Pesendorfer & Schmidt-Dengler (2008) prove the following statement: \[\begin{equation} p = \Psi(p). \end{equation}\]
In any Markov perfect equilibrium, the optimal conditional choice probability vector \(p\) satisfies the above equality.
Conversely, any \(p\) that satisfies the equilibrium condition above can be derived as the optimal conditional choice probability of a Markov perfect equilibrium strategy profile.

8.1.11 Equilibrium Condition

Pesendorfer & Schmidt-Dengler (2008) also show the following statements.
By Brouwer’s fixed-point theorem, a Markov perfect equilibrium exists.
But Markov perfect equillibria need not be unique.
Therefore, we may not be able to derive the likelihood.
If the payoff function and transition probability is symmetric across players, then symmetric Markov perfect equilibrium exists.
This significantly reduces the dimensionality of the problem.
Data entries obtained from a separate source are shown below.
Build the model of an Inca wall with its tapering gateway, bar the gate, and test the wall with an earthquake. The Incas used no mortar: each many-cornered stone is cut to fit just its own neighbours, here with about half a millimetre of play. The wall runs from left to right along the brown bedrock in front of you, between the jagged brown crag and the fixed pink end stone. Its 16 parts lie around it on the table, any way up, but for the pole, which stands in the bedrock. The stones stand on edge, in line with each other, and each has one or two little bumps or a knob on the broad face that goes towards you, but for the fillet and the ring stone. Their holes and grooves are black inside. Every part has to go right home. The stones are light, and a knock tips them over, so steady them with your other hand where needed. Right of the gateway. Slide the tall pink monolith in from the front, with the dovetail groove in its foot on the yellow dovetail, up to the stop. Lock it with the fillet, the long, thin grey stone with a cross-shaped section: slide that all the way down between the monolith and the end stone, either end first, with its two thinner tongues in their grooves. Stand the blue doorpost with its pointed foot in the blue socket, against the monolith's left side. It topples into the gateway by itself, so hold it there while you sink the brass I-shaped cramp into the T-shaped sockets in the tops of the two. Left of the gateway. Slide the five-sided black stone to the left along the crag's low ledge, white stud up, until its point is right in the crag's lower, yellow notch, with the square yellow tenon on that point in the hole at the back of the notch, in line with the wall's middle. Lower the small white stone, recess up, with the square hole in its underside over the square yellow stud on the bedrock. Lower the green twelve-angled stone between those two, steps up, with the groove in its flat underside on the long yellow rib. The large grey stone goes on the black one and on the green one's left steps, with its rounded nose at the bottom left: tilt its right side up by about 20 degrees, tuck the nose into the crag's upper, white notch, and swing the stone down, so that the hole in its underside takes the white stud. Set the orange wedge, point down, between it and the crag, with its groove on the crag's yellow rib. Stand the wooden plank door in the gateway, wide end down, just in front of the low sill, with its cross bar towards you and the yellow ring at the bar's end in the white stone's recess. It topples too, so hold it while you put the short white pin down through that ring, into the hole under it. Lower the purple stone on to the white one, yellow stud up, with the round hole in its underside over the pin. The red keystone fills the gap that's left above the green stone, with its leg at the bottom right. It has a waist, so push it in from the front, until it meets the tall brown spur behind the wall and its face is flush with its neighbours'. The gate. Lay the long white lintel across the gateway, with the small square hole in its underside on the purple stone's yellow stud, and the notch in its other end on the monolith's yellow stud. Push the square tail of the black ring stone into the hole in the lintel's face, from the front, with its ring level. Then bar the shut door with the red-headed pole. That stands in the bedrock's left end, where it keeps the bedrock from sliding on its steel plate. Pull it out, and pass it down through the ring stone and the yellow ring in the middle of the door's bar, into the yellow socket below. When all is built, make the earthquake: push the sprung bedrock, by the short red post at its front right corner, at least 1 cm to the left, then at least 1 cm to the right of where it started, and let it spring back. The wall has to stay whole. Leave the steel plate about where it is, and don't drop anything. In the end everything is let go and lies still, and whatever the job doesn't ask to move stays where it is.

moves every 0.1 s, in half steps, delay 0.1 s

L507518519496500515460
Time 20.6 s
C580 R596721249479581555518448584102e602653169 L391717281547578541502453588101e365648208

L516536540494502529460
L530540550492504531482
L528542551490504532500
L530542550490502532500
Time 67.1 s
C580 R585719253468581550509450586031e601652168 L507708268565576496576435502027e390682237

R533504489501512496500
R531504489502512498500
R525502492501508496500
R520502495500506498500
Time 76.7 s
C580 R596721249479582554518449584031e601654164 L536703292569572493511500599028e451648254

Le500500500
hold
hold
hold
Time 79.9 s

8.1.12 Single Path of Play

The estimation of dynamic games is mostly based on time series data of an industry.
We often assume that the data is generated from a single path of play.
Under Markov perfect equilibrium assumption, this means that players make same choices over time at the same state \((s, \epsilon_i)\).
This assumption rules out equilibrium switches over time.
If we use cross-sectional data, we have to keep this point in our mind, because then we observe data generated from multiple paths across markets.
The assumption that the same equilibrium is played across markets may need further justification.

8.1.13 Identification

The parameters of the model is \((\Pi_1, \cdots, \Pi_N, F, \beta, G)\).
\(G\) is directly identified from data
\(\beta\) and \(F\) are fixed.
\((\Pi_1, \cdots, \Pi_N)\) contains \(m_a \times m_s \times N\) unknown parameters.
On the other hand, the equilibrium condition only has \(K \times m_s \times N\) restrictions.
This time, the normalization \(\pi_i(0, a_{-i}|s) = 0\) is not sufficient.
It is often assumed that the payoff of a player \(i\) is not directly influence by the state of other players: \[\begin{equation} \pi_i(a, s_i, s_{-i}) = \pi_i(a, s_i, s_{-i}'), \forall a \in A, s_i \in S_i, s_{-i}, s_{-i}' \in S_{-i}. \end{equation}\]
Under these restrictions, the number of unknown parameters is \(K (K + 1)^{N - 1} \times L \times N\).
So, if \(L \ge K + 1\), i.e., the number of states is larger than the number of actions, at least the order condition is satisfied.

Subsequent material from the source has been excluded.